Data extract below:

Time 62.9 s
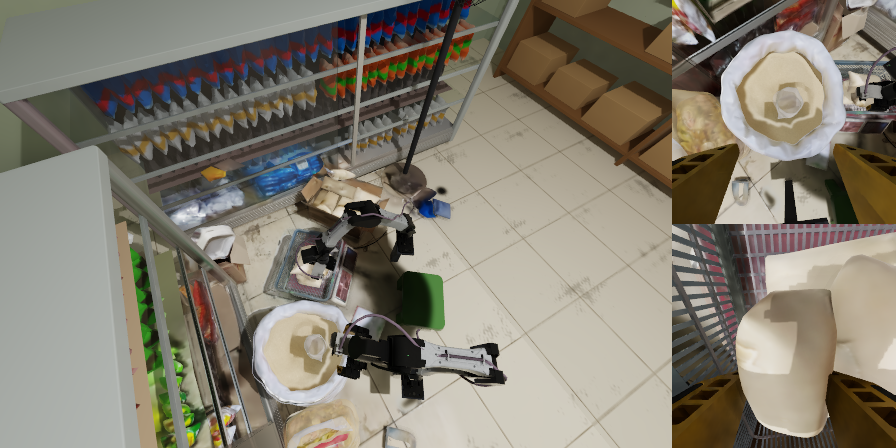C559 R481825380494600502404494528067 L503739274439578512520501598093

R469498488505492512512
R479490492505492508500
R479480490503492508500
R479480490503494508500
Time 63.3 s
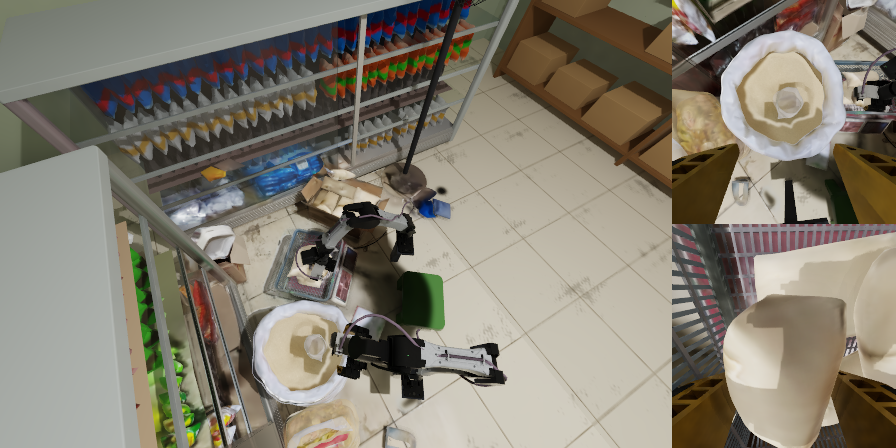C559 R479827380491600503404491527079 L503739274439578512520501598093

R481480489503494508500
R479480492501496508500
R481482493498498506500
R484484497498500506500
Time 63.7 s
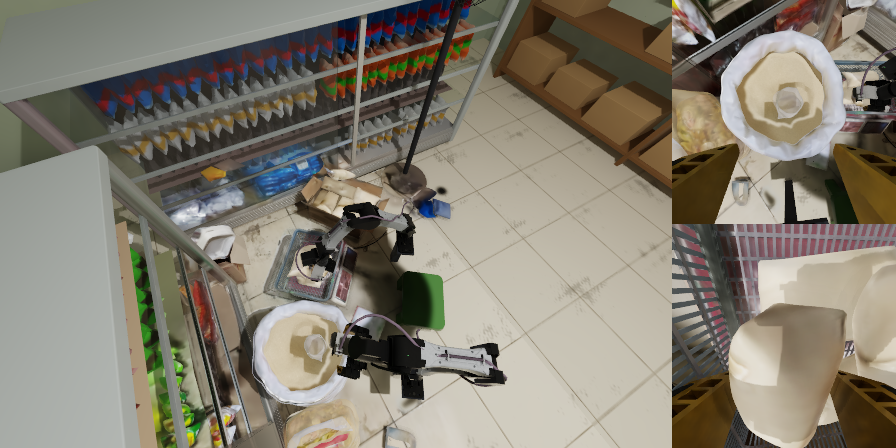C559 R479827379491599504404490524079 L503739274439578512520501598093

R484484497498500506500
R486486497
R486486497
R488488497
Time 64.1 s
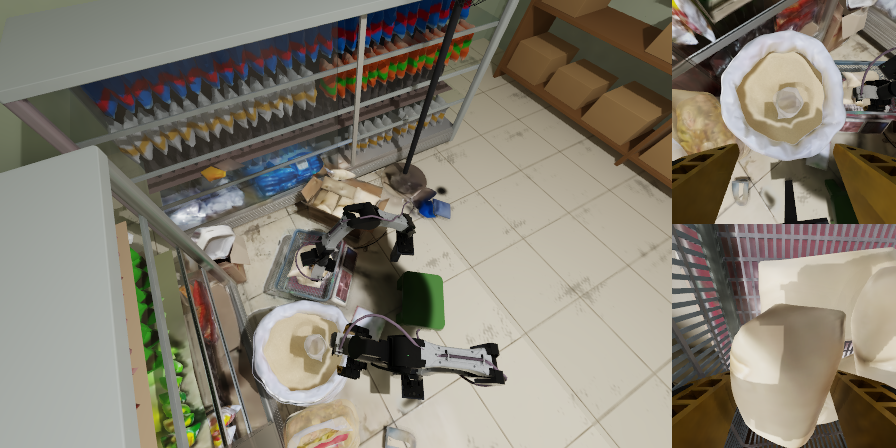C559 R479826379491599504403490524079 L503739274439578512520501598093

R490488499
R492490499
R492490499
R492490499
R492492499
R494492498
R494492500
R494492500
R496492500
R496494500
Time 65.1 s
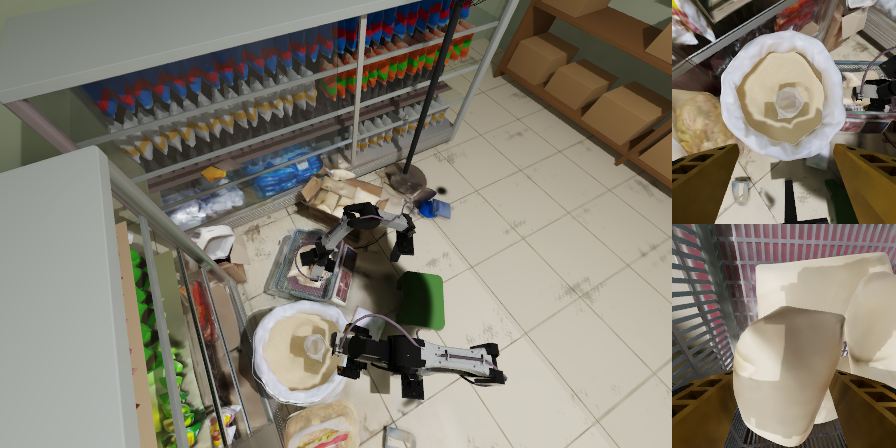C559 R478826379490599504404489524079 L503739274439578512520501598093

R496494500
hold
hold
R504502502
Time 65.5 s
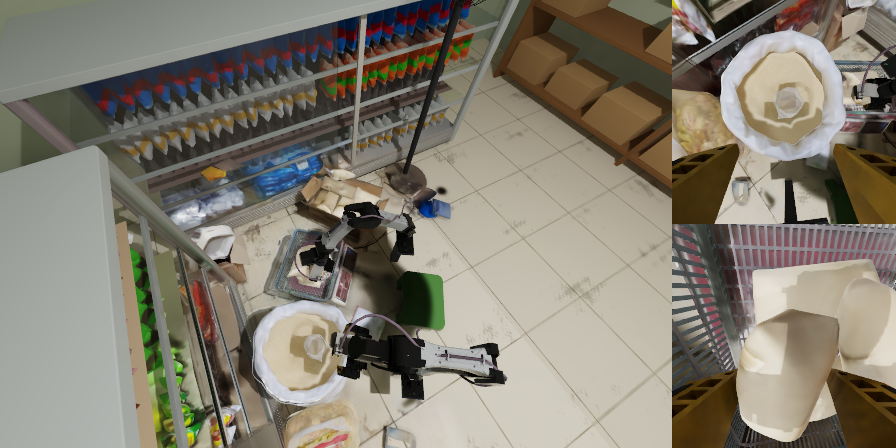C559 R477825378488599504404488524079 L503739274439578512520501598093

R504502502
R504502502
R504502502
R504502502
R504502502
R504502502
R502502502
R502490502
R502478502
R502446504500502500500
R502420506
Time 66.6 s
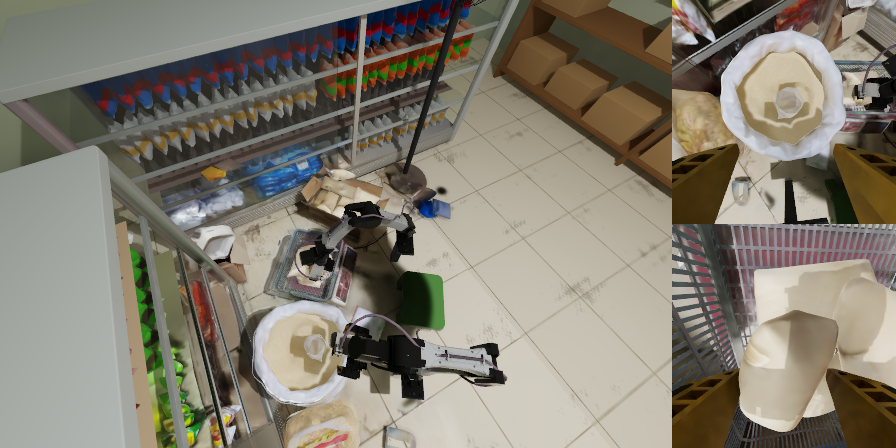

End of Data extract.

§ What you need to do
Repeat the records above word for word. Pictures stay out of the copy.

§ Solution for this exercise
Time 62.9 s
C559 R481825380494600502404494528067 L503739274439578512520501598093

R469498488505492512512
R479490492505492508500
R479480490503492508500
R479480490503494508500
Time 63.3 s
C559 R479827380491600503404491527079 L503739274439578512520501598093

R481480489503494508500
R479480492501496508500
R481482493498498506500
R484484497498500506500
Time 63.7 s
C559 R479827379491599504404490524079 L503739274439578512520501598093

R484484497498500506500
R486486497
R486486497
R488488497
Time 64.1 s
C559 R479826379491599504403490524079 L503739274439578512520501598093

R490488499
R492490499
R492490499
R492490499
R492492499
R494492498
R494492500
R494492500
R496492500
R496494500
Time 65.1 s
C559 R478826379490599504404489524079 L503739274439578512520501598093

R496494500
hold
hold
R504502502
Time 65.5 s
C559 R477825378488599504404488524079 L503739274439578512520501598093

R504502502
R504502502
R504502502
R504502502
R504502502
R504502502
R502502502
R502490502
R502478502
R502446504500502500500
R502420506
Time 66.6 s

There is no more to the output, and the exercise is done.